We have heretofore quoted from our law to show that an action may be maintained when a person is usurping, intruding into, or unlawfully holding or exercising the duties of a public office. The preliminary provision of section 766, O. S. 1931, reads:

"Such action may be brought in the Supreme Court or in the district court.* * *"

Section 767, O. S. 1931, provides:

"When the action is brought by the Attorney General or by the county attorney of any county of his own motion, or when directed to do so by competent authority, it shall be prosecuted in the name of the state. * * *"

We find nothing in the language of the statutes relating to these civil actions that attempts to allocate the duties to the Attorney General as relates to actions in the Supreme Court, and to the county attorney as to those relating to the district court. We have consistently held since State ex rel. Atty. Gen. v. Huston, 27 Okla. 606, 113 P. 190, that the county attorneys might maintain appropriate proceedings against both county and state officials in matters affecting the county's interests. See, also, Dolezal v. Bostick, Co. Atty., 41 Okla. 743, 139 P. 964, and Swarts et al. v. State ex rel. Caldwell, 70 Okla. 205, 174 P. 255. These cases involved actions originally filed in district courts, but there is nothing in the language thereof to indicate that such courts were the sole forum of a county attorney. No such indication is contained in the language of the statutes, and we cannot adopt such contention. To do so would mean that a Governor, deliberately oblivious to the constitutional or statutory requirements of qualifications of state officers, could fill state offices in gross disregard thereof, and, by withholding his directions to the Attorney General to take action against them, maintain in such offices persons wholly disqualified therefor within the contemplation of the Constitution or statutes.

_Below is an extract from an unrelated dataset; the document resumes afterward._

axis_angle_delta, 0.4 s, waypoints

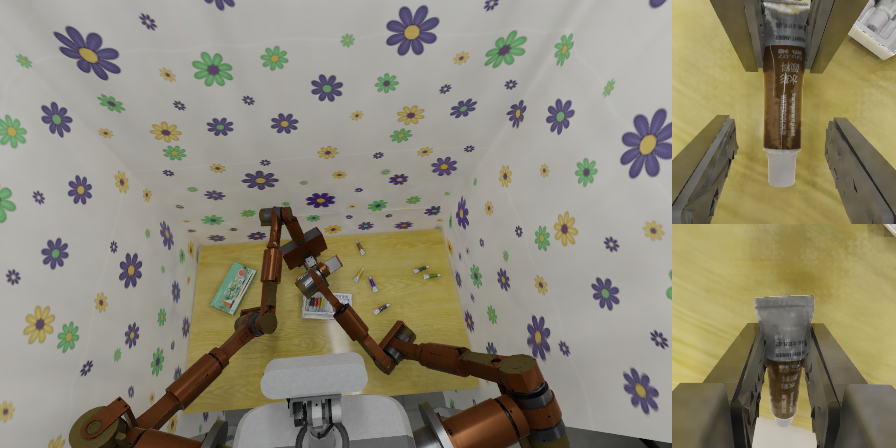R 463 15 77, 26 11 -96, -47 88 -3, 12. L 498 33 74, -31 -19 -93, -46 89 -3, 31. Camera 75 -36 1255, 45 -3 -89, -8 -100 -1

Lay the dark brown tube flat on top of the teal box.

Under the undenied petition, respondent has not practiced law for a period of four years prior to his appointment to said office, and therefore lacks the requisite constitutional qualifications to hold said office; and the Governor of Oklahoma was and is without power or authority, either by executive order or ordinary appointment, to appoint him to said office; and the said John Steele Batson has no right or title to said office by reason of said appointment. We hold that respondent has no legal right to hold the position of district judge when it appears that he is not qualified *105 under article 7, sec. 9, of the Constitution, since the record discloses that respondent has only been admitted to practice law approximately two and one-half years instead of the four years required under said section of the Constitution.

It is the judgment of this court that the respondent, John Steele Batson, is adjudged hereby to have no legal right to hold or occupy the position of district judge of the Eighth judicial district of the state of Oklahoma, or perform the duties thereof, and he is hereby directed and ordered to desist from exercising or attempting to exercise jurisdiction as said judge.

RILEY, C.J., CULLISON, V. C.J., and SWINDALL, ANDREWS, McNEILL, OSBORN, and WELCH, JJ., concur. BUSBY, J., absent.